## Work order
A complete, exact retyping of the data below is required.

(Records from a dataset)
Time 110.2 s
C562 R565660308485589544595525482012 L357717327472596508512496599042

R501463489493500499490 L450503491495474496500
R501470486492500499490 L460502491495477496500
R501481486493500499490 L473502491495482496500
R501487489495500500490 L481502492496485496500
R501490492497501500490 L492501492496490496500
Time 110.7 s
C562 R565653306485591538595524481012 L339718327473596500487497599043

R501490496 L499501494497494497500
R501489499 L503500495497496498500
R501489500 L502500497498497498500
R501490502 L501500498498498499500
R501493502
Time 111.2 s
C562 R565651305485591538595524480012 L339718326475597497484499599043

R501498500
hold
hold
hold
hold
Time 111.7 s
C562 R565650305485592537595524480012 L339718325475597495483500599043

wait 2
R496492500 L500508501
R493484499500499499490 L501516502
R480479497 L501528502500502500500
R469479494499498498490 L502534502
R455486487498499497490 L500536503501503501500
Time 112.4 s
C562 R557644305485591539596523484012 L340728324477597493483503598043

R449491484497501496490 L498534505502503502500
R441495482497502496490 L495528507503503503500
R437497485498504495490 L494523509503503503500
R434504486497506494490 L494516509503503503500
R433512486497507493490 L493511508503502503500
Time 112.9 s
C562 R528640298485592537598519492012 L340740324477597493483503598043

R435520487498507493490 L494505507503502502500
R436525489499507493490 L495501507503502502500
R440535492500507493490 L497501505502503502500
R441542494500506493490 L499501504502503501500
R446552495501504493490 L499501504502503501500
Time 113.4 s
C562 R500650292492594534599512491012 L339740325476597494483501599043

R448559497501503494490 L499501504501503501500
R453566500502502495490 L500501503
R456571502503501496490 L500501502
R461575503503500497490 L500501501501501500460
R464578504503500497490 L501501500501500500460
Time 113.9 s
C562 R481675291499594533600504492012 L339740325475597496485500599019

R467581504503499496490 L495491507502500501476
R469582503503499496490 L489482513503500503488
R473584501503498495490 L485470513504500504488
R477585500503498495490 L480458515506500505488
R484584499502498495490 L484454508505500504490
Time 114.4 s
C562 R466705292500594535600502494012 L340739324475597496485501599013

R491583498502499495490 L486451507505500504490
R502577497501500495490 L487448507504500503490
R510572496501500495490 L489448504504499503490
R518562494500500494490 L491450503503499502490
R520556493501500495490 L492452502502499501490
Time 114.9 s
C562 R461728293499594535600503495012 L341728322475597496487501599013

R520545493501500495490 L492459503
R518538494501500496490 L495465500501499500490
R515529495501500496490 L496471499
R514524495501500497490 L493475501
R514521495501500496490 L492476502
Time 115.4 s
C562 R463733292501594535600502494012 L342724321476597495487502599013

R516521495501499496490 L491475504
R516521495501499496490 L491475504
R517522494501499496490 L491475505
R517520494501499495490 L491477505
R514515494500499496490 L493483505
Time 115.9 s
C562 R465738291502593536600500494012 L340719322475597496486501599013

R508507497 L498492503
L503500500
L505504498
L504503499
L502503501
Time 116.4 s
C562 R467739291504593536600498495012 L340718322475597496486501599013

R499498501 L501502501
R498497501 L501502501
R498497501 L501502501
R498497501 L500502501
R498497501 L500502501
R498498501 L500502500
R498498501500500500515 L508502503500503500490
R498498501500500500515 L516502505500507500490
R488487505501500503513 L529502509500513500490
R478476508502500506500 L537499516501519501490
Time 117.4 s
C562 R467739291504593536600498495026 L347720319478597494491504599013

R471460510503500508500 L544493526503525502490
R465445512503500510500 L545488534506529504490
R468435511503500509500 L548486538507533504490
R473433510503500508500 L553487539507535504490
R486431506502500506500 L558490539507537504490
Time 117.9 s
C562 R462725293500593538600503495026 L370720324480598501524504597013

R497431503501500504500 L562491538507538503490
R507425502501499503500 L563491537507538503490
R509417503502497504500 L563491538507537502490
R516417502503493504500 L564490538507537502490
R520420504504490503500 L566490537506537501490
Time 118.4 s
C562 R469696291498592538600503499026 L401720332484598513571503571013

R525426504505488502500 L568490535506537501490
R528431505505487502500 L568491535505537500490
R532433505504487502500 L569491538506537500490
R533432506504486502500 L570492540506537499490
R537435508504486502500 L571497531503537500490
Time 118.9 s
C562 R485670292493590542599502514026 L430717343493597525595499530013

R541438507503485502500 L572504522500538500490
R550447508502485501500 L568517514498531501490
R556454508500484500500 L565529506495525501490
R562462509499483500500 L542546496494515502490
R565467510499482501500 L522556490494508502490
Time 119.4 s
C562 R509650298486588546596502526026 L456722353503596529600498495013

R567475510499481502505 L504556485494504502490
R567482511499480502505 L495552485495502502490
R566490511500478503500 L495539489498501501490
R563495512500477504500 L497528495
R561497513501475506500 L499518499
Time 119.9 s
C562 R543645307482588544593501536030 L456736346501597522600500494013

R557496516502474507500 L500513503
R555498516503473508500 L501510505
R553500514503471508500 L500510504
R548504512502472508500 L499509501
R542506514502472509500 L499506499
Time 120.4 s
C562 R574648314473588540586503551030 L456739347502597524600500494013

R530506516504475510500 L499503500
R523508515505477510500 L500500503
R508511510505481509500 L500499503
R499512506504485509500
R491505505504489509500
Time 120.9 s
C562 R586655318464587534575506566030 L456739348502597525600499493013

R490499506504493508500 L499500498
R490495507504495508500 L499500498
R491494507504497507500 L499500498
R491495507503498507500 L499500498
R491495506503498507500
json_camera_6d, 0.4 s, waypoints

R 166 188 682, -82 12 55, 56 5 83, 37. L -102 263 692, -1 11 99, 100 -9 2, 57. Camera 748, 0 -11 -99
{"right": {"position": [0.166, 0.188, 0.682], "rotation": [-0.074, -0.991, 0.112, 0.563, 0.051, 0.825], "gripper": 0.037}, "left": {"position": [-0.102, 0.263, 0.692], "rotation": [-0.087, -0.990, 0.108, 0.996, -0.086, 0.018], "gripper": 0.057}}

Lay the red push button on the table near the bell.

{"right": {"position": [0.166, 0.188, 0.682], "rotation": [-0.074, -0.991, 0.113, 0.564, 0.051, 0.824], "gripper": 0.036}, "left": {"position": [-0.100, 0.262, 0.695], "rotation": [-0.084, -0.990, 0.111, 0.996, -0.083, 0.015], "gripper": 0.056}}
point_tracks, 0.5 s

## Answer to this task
Time 110.2 s
C562 R565660308485589544595525482012 L357717327472596508512496599042

R501463489493500499490 L450503491495474496500
R501470486492500499490 L460502491495477496500
R501481486493500499490 L473502491495482496500
R501487489495500500490 L481502492496485496500
R501490492497501500490 L492501492496490496500
Time 110.7 s
C562 R565653306485591538595524481012 L339718327473596500487497599043

R501490496 L499501494497494497500
R501489499 L503500495497496498500
R501489500 L502500497498497498500
R501490502 L501500498498498499500
R501493502
Time 111.2 s
C562 R565651305485591538595524480012 L339718326475597497484499599043

R501498500
hold
hold
hold
hold
Time 111.7 s
C562 R565650305485592537595524480012 L339718325475597495483500599043

wait 2
R496492500 L500508501
R493484499500499499490 L501516502
R480479497 L501528502500502500500
R469479494499498498490 L502534502
R455486487498499497490 L500536503501503501500
Time 112.4 s
C562 R557644305485591539596523484012 L340728324477597493483503598043

R449491484497501496490 L498534505502503502500
R441495482497502496490 L495528507503503503500
R437497485498504495490 L494523509503503503500
R434504486497506494490 L494516509503503503500
R433512486497507493490 L493511508503502503500
Time 112.9 s
C562 R528640298485592537598519492012 L340740324477597493483503598043

R435520487498507493490 L494505507503502502500
R436525489499507493490 L495501507503502502500
R440535492500507493490 L497501505502503502500
R441542494500506493490 L499501504502503501500
R446552495501504493490 L499501504502503501500
Time 113.4 s
C562 R500650292492594534599512491012 L339740325476597494483501599043

R448559497501503494490 L499501504501503501500
R453566500502502495490 L500501503
R456571502503501496490 L500501502
R461575503503500497490 L500501501501501500460
R464578504503500497490 L501501500501500500460
Time 113.9 s
C562 R481675291499594533600504492012 L339740325475597496485500599019

R467581504503499496490 L495491507502500501476
R469582503503499496490 L489482513503500503488
R473584501503498495490 L485470513504500504488
R477585500503498495490 L480458515506500505488
R484584499502498495490 L484454508505500504490
Time 114.4 s
C562 R466705292500594535600502494012 L340739324475597496485501599013

R491583498502499495490 L486451507505500504490
R502577497501500495490 L487448507504500503490
R510572496501500495490 L489448504504499503490
R518562494500500494490 L491450503503499502490
R520556493501500495490 L492452502502499501490
Time 114.9 s
C562 R461728293499594535600503495012 L341728322475597496487501599013

R520545493501500495490 L492459503
R518538494501500496490 L495465500501499500490
R515529495501500496490 L496471499
R514524495501500497490 L493475501
R514521495501500496490 L492476502
Time 115.4 s
C562 R463733292501594535600502494012 L342724321476597495487502599013

R516521495501499496490 L491475504
R516521495501499496490 L491475504
R517522494501499496490 L491475505
R517520494501499495490 L491477505
R514515494500499496490 L493483505
Time 115.9 s
C562 R465738291502593536600500494012 L340719322475597496486501599013

R508507497 L498492503
L503500500
L505504498
L504503499
L502503501
Time 116.4 s
C562 R467739291504593536600498495012 L340718322475597496486501599013

R499498501 L501502501
R498497501 L501502501
R498497501 L501502501
R498497501 L500502501
R498497501 L500502501
R498498501 L500502500
R498498501500500500515 L508502503500503500490
R498498501500500500515 L516502505500507500490
R488487505501500503513 L529502509500513500490
R478476508502500506500 L537499516501519501490
Time 117.4 s
C562 R467739291504593536600498495026 L347720319478597494491504599013

R471460510503500508500 L544493526503525502490
R465445512503500510500 L545488534506529504490
R468435511503500509500 L548486538507533504490
R473433510503500508500 L553487539507535504490
R486431506502500506500 L558490539507537504490
Time 117.9 s
C562 R462725293500593538600503495026 L370720324480598501524504597013

R497431503501500504500 L562491538507538503490
R507425502501499503500 L563491537507538503490
R509417503502497504500 L563491538507537502490
R516417502503493504500 L564490538507537502490
R520420504504490503500 L566490537506537501490
Time 118.4 s
C562 R469696291498592538600503499026 L401720332484598513571503571013

R525426504505488502500 L568490535506537501490
R528431505505487502500 L568491535505537500490
R532433505504487502500 L569491538506537500490
R533432506504486502500 L570492540506537499490
R537435508504486502500 L571497531503537500490
Time 118.9 s
C562 R485670292493590542599502514026 L430717343493597525595499530013

R541438507503485502500 L572504522500538500490
R550447508502485501500 L568517514498531501490
R556454508500484500500 L565529506495525501490
R562462509499483500500 L542546496494515502490
R565467510499482501500 L522556490494508502490
Time 119.4 s
C562 R509650298486588546596502526026 L456722353503596529600498495013

R567475510499481502505 L504556485494504502490
R567482511499480502505 L495552485495502502490
R566490511500478503500 L495539489498501501490
R563495512500477504500 L497528495
R561497513501475506500 L499518499
Time 119.9 s
C562 R543645307482588544593501536030 L456736346501597522600500494013

R557496516502474507500 L500513503
R555498516503473508500 L501510505
R553500514503471508500 L500510504
R548504512502472508500 L499509501
R542506514502472509500 L499506499
Time 120.4 s
C562 R574648314473588540586503551030 L456739347502597524600500494013

R530506516504475510500 L499503500
R523508515505477510500 L500500503
R508511510505481509500 L500499503
R499512506504485509500
R491505505504489509500
Time 120.9 s
C562 R586655318464587534575506566030 L456739348502597525600499493013

R490499506504493508500 L499500498
R490495507504495508500 L499500498
R491494507504497507500 L499500498
R491495507503498507500 L499500498
R491495506503498507500
json_camera_6d, 0.4 s, waypoints

R 166 188 682, -82 12 55, 56 5 83, 37. L -102 263 692, -1 11 99, 100 -9 2, 57. Camera 748, 0 -11 -99
{"right": {"position": [0.166, 0.188, 0.682], "rotation": [-0.074, -0.991, 0.112, 0.563, 0.051, 0.825], "gripper": 0.037}, "left": {"position": [-0.102, 0.263, 0.692], "rotation": [-0.087, -0.990, 0.108, 0.996, -0.086, 0.018], "gripper": 0.057}}

Lay the red push button on the table near the bell.

{"right": {"position": [0.166, 0.188, 0.682], "rotation": [-0.074, -0.991, 0.113, 0.564, 0.051, 0.824], "gripper": 0.036}, "left": {"position": [-0.100, 0.262, 0.695], "rotation": [-0.084, -0.990, 0.111, 0.996, -0.083, 0.015], "gripper": 0.056}}
point_tracks, 0.5 s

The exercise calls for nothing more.